1.2.5. Iterating over raster tiles¶

With the BasicReader and BasicWriter, you can set a tile size, and iterate over the files one tile at a time.

The following example shows how to create a file and copy one tile at a time to another file:

import os
import pci
from pci.api import gobs, datasource as ds

# get the path to irvine.pix in the demo folder
irvine_pix = os.path.join(pci.getHomePath(), 'demo', 'irvine.pix')

# open the datasets, one to read and one to write
with ds.open_dataset(irvine_pix) as read_dataset, \
     ds.new_dataset('new_file.pix', 'PCIDSK', '') as write_dataset:
    # create a reader
    reader = ds.BasicReader(read_dataset, [9, 10, 11])

    # set tile size - 128x128
    reader.tile_size = (128, 128)

    # create writer object
    write_chans = [1, 2, 3]
    writer = ds.BasicWriter(write_dataset, write_chans)

    # create new file
    write_info = gobs.RasterInfo(reader.width, reader.height, len(write_chans), reader.datatype)
    writer.create(write_info)

    # write the tiles to the new file one at a time
    for tile in reader:
        writer.write_raster(tile)

1.2.6. Working with rasters stored in multiple data types¶

The BasicReader and BasicWriter classes require that all data read and write have the same DataType, so this makes working with datasets with multiple data types more complicated because you need one reader/writer for each data type. To simplify working data stored as multiple data types, you can use the MultitypeReader and MultitypeWriter. These classes let you choose a common data type to use when working with the data, and will automatically do type conversions behind the scenes when reading and writing.

The following example shows how to read an 8U, 16U and 32R channel together as double float data, and then write them to a new file as 16U, 32S and 64R data respectively.

import os
import pci
from pci.api import gobs, datasource as ds

# get the path to irvine.pix in the demo folder
irvine_pix = os.path.join(pci.getHomePath(), 'demo', 'irvine.pix')

# open the datasets, one to read and one to write
with ds.open_dataset(irvine_pix) as read_dataset, \
     ds.new_dataset('new_file.pix', 'PCIDSK', '') as write_dataset:
    # create a reader that reads the data as 64R
    reader = ds.MultitypeReader(read_dataset, [6, 10, 12], gobs.DT_64R)

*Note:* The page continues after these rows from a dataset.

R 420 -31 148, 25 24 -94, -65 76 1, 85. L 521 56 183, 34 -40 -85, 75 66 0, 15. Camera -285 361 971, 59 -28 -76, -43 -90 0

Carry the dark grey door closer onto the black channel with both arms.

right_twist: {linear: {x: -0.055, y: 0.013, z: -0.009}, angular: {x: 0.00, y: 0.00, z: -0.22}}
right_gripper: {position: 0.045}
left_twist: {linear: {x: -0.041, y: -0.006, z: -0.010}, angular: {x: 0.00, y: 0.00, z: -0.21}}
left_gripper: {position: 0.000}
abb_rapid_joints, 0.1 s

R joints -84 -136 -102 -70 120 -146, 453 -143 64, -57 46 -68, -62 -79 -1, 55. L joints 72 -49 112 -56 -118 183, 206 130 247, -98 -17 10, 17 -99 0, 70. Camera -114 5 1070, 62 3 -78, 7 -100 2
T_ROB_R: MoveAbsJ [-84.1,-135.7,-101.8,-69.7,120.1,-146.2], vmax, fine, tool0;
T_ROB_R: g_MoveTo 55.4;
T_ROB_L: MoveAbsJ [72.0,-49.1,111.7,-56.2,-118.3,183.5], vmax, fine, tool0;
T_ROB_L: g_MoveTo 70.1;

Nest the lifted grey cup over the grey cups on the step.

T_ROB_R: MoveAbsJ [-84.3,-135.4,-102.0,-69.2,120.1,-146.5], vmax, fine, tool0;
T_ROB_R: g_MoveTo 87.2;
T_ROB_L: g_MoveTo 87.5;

    # create new file with 16U, 32S and 64R channels
    write_dataset.create_multitype(reader.width, reader.height,
                                   [gobs.DT_16U, gobs.DT_32S, gobs.DT_64R])

    # create writer object
    write_chans = [1, 2, 3]
    writer = ds.MultitypeWriter(write_dataset, write_chans)

    # read the data into a 64R raster
    raster = reader.read_raster(0, 0, reader.width, reader.height)

    # write the data to the new file
    writer.write_raster(raster)

    # copy the CRS and geocoding
    writer.crs = reader.crs
    writer.geocoding = reader.geocoding

1.3. Segments¶

With the CATALYST API, you have access to data from various segment types of a dataset. This section demonstrates a few of the various segment types.

1.3.1. Bitmaps¶

with the CATALYST API, you can use either of two methods to read bitmap data.

1.3.1.1. Bitmaps as Rasters¶

The first way to work with bitmap data is to create a BasicReader, a BasicWriter, or both to read and write the bitmap data as a Raster.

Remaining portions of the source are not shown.